For those up to the age of 55 who go to hospital emergency services with chest pain in the United States, women are less likely than men to be selected as urgent and receive a electrocardiogram (ECG), or be seen by a consultant, according to a new study.
In addition, women waited 10 minutes longer than men to see a filmmaker and were 40% less likely to be hospitalized, according to the results.
Lead author Darcy Banco, MD, MPH, a resident in internal medicine at NYU Langone Health in New York City, reported on these findings during a press conference and will present the study at the scientific session of the American College of Cardiology 2021.
“Lower admission rates and tests on young women increase the chance of losing heart attacks,” she stressed.
Doctors should be aware that chest pain is still the most common symptom in women with myocardial infarction, although women sometimes describe pain as pressure or discomfort. Women are also more likely to have secondary symptoms, such as shortness of breath, nausea, vomiting, and back pain – that cloud the image, she pointed out.

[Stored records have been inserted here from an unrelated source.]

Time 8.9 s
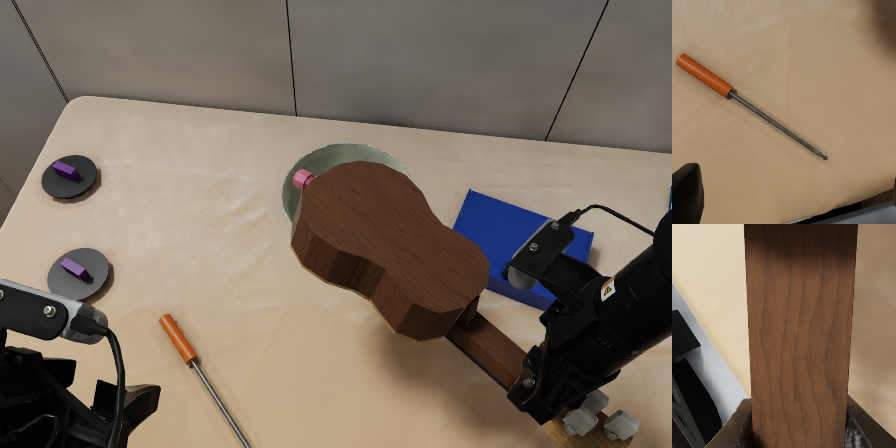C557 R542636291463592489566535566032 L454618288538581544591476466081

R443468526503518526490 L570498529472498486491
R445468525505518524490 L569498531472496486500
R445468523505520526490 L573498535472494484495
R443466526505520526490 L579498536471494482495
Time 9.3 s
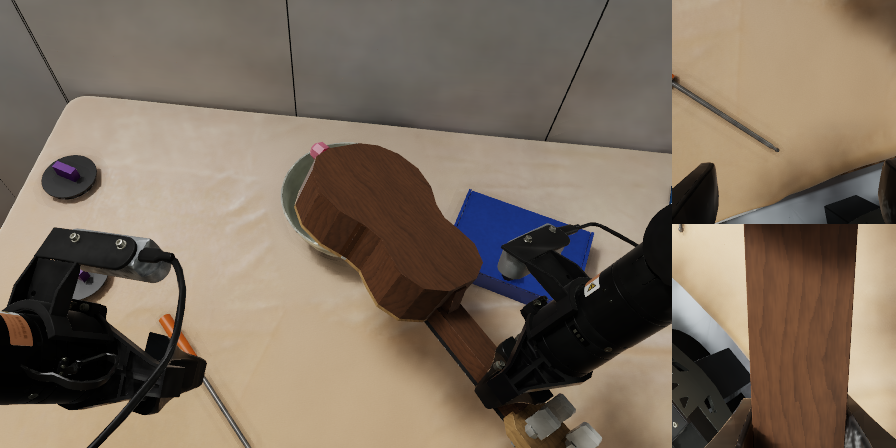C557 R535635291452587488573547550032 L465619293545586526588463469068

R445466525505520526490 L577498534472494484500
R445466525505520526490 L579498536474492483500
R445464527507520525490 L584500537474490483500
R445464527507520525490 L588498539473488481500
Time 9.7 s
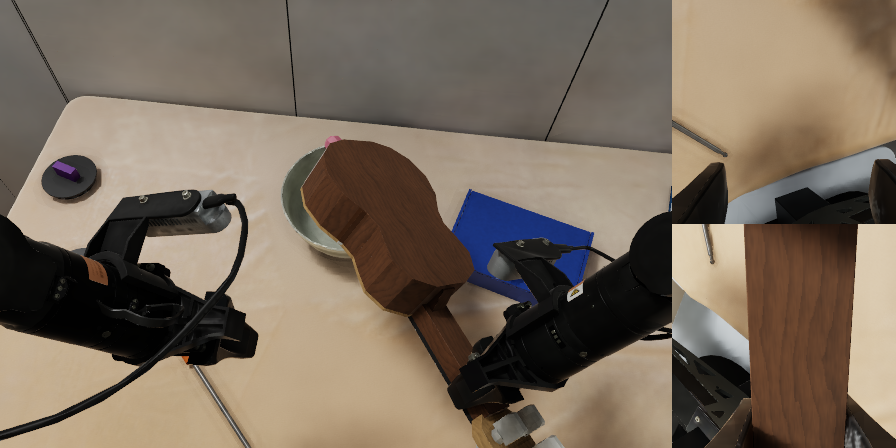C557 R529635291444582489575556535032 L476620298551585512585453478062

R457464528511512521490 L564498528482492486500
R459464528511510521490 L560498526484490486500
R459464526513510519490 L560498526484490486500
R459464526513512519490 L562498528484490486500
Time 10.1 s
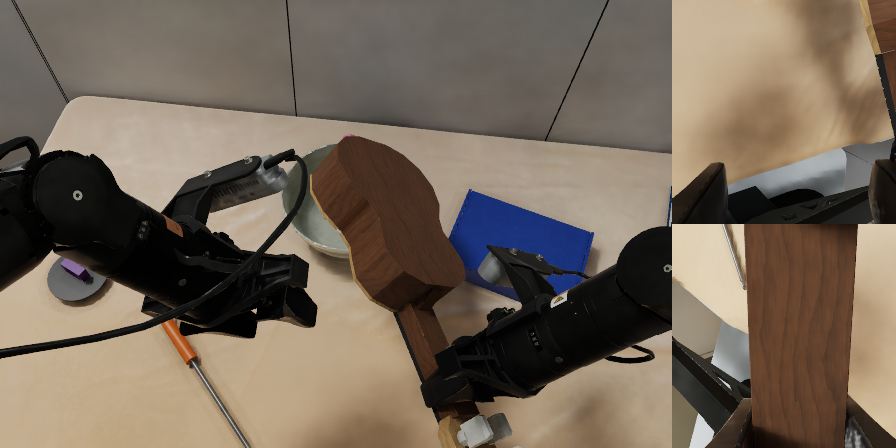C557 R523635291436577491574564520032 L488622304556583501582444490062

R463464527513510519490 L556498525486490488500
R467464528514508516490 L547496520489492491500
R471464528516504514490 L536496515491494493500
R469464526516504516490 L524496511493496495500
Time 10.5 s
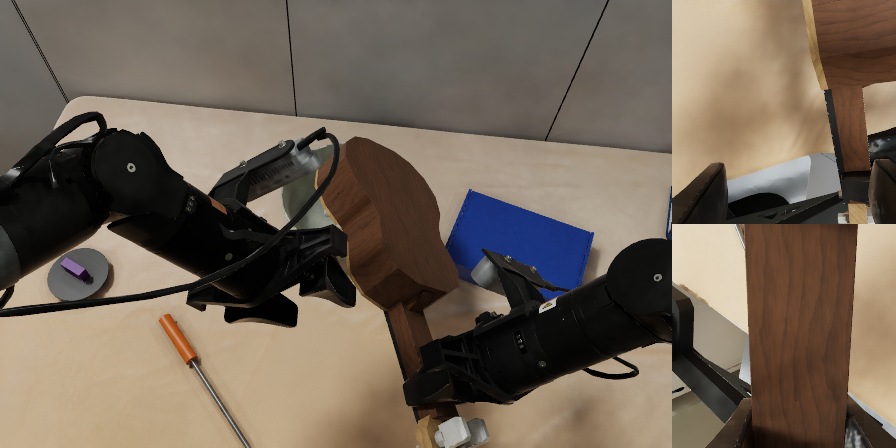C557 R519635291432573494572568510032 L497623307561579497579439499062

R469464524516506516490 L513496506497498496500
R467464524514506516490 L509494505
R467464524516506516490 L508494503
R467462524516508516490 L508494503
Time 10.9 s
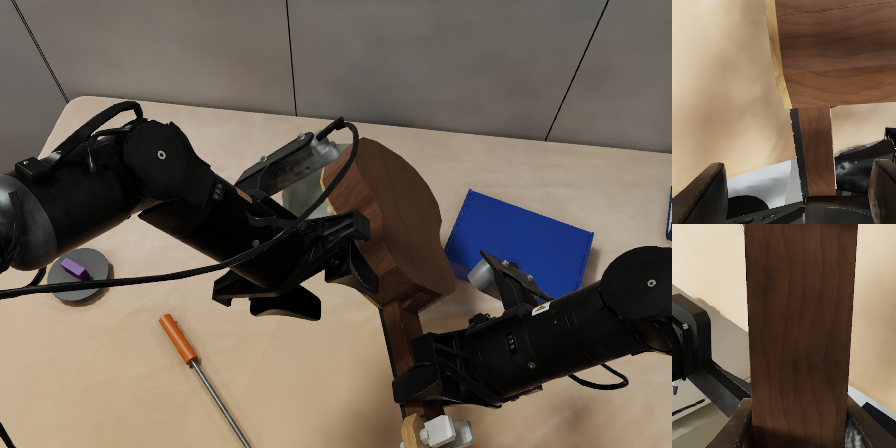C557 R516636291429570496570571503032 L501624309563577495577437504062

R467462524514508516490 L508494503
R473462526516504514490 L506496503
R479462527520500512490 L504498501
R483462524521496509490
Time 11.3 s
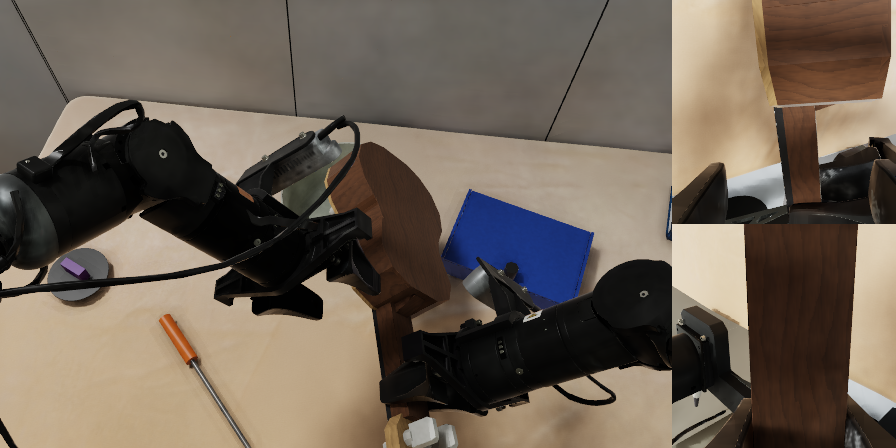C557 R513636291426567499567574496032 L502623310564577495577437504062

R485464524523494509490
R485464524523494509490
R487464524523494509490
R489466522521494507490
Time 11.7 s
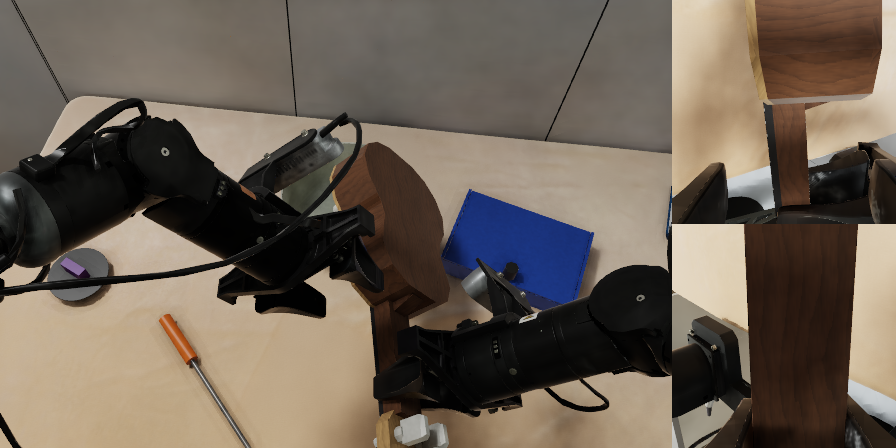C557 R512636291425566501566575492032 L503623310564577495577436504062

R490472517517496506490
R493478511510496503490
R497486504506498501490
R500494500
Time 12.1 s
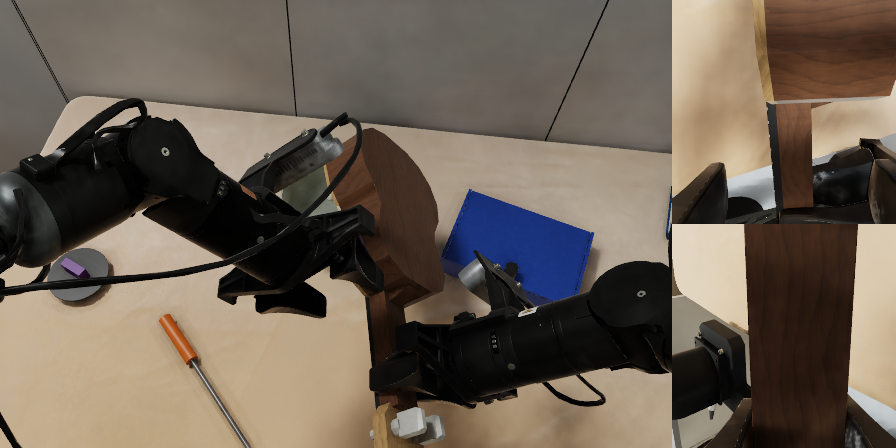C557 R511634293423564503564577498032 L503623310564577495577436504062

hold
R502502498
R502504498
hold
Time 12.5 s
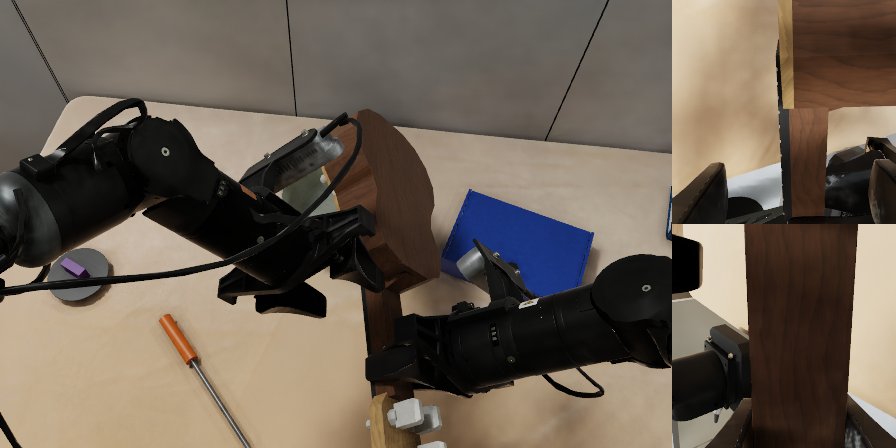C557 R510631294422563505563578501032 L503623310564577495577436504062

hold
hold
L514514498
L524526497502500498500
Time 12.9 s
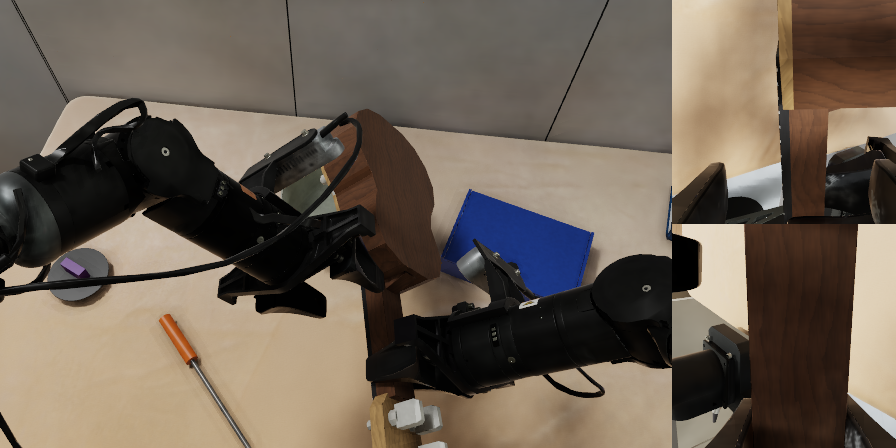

The results highlight that doctors “should not rule out heart attack as a possible explanation for chest pain” just because a patient is younger or is a woman, Banco said theheart.org | Cardiology Medscape.
Myocardial infarction (MI) is not known to be an “excessively common diagnosis among young adults,” he said, but it is a “not to be missed” diagnosis, and young women who have an MI have worse outcomes than young men, he pointed out.
“Not all young women [with chest pain] whoever proves to have a heart attack will have the typical risk factors that become a red flag when they are evaluated in the emergency department, “said lead author Harmony Reynolds, MD, a cardiologist at NYU Langone Health. Some patients Young people with chest pain may have spontaneous dissection of the coronary artery, which, although uncommon, is more common in young women.
“Women should trust their instincts,” Banco said in a statement. They “should seek care immediately if they experience chest discomfort, difficulty breathing, nausea, vomiting, fatigue, sweating, or back pain, as they may be signs of a heart attack. The most important thing a woman can do is seek care. if you are concerned and ask your doctor specific questions. “
“While the responsibility should never fall on the patient, women should consider asking,‘ Do I have a heart attack? How can you be sure? “Advised Bank.
The study highlights that doctors “need to take symptoms in a woman more seriously and we should not discriminate on the basis of gender.” echoed theheart.org | Cardiology Medscape.
It would have been interesting, he added, to know if the amount of additional testing and work was justified based on TIMI or GRACE risk scores, which are often used to decide what additional testing should be done or how to stratify if the patient you need to be admitted to the hospital.
“While there may be some unconscious bias, maybe what [clinicians in the emergency department] what they were doing was really consistent with the overall risk of the people in that population, ”he speculated.
“The real question,” Yang said, “is, is the delay in attention or the reduction in the amount of testing impacting the outcome?” If not, maybe the attention was adequate. However, this study did not have this information.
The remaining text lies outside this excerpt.